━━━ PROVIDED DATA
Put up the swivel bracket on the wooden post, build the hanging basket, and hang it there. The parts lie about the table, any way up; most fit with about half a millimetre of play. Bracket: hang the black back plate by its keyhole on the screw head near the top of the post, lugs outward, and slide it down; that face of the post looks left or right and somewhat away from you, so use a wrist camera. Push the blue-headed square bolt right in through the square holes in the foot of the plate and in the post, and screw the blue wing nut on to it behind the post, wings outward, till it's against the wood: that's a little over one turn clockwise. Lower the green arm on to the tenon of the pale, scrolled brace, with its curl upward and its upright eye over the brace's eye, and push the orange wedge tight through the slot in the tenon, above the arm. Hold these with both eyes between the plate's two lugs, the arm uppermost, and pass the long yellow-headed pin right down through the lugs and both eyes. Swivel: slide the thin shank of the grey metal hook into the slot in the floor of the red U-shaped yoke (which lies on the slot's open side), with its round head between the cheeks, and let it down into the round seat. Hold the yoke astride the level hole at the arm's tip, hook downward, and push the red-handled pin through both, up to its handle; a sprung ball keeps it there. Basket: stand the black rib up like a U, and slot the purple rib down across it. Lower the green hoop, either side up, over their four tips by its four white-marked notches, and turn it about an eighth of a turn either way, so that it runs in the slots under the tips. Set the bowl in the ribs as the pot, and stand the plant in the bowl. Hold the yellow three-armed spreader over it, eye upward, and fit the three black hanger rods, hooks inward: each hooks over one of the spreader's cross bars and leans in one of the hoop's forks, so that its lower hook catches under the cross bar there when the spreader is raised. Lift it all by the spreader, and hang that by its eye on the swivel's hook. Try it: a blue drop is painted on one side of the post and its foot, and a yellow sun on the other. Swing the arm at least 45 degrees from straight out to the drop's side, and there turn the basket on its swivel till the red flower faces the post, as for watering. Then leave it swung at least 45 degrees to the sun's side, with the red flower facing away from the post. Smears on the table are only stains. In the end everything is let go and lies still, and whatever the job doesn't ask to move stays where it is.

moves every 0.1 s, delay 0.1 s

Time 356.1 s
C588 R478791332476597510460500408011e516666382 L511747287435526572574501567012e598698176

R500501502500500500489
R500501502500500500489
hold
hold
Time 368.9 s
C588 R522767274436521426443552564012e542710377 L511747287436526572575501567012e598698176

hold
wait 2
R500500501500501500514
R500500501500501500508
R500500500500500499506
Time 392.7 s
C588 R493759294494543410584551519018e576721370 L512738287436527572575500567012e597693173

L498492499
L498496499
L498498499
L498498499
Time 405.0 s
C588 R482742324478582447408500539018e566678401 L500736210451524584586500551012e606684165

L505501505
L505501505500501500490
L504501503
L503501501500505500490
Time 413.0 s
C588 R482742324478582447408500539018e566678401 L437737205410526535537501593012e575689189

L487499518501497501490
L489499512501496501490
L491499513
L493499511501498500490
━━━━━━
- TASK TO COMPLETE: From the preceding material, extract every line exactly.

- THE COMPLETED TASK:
Put up the swivel bracket on the wooden post, build the hanging basket, and hang it there. The parts lie about the table, any way up; most fit with about half a millimetre of play. Bracket: hang the black back plate by its keyhole on the screw head near the top of the post, lugs outward, and slide it down; that face of the post looks left or right and somewhat away from you, so use a wrist camera. Push the blue-headed square bolt right in through the square holes in the foot of the plate and in the post, and screw the blue wing nut on to it behind the post, wings outward, till it's against the wood: that's a little over one turn clockwise. Lower the green arm on to the tenon of the pale, scrolled brace, with its curl upward and its upright eye over the brace's eye, and push the orange wedge tight through the slot in the tenon, above the arm. Hold these with both eyes between the plate's two lugs, the arm uppermost, and pass the long yellow-headed pin right down through the lugs and both eyes. Swivel: slide the thin shank of the grey metal hook into the slot in the floor of the red U-shaped yoke (which lies on the slot's open side), with its round head between the cheeks, and let it down into the round seat. Hold the yoke astride the level hole at the arm's tip, hook downward, and push the red-handled pin through both, up to its handle; a sprung ball keeps it there. Basket: stand the black rib up like a U, and slot the purple rib down across it. Lower the green hoop, either side up, over their four tips by its four white-marked notches, and turn it about an eighth of a turn either way, so that it runs in the slots under the tips. Set the bowl in the ribs as the pot, and stand the plant in the bowl. Hold the yellow three-armed spreader over it, eye upward, and fit the three black hanger rods, hooks inward: each hooks over one of the spreader's cross bars and leans in one of the hoop's forks, so that its lower hook catches under the cross bar there when the spreader is raised. Lift it all by the spreader, and hang that by its eye on the swivel's hook. Try it: a blue drop is painted on one side of the post and its foot, and a yellow sun on the other. Swing the arm at least 45 degrees from straight out to the drop's side, and there turn the basket on its swivel till the red flower faces the post, as for watering. Then leave it swung at least 45 degrees to the sun's side, with the red flower facing away from the post. Smears on the table are only stains. In the end everything is let go and lies still, and whatever the job doesn't ask to move stays where it is.

moves every 0.1 s, delay 0.1 s

Time 356.1 s
C588 R478791332476597510460500408011e516666382 L511747287435526572574501567012e598698176

R500501502500500500489
R500501502500500500489
hold
hold
Time 368.9 s
C588 R522767274436521426443552564012e542710377 L511747287436526572575501567012e598698176

hold
wait 2
R500500501500501500514
R500500501500501500508
R500500500500500499506
Time 392.7 s
C588 R493759294494543410584551519018e576721370 L512738287436527572575500567012e597693173

L498492499
L498496499
L498498499
L498498499
Time 405.0 s
C588 R482742324478582447408500539018e566678401 L500736210451524584586500551012e606684165

L505501505
L505501505500501500490
L504501503
L503501501500505500490
Time 413.0 s
C588 R482742324478582447408500539018e566678401 L437737205410526535537501593012e575689189

L487499518501497501490
L489499512501496501490
L491499513
L493499511501498500490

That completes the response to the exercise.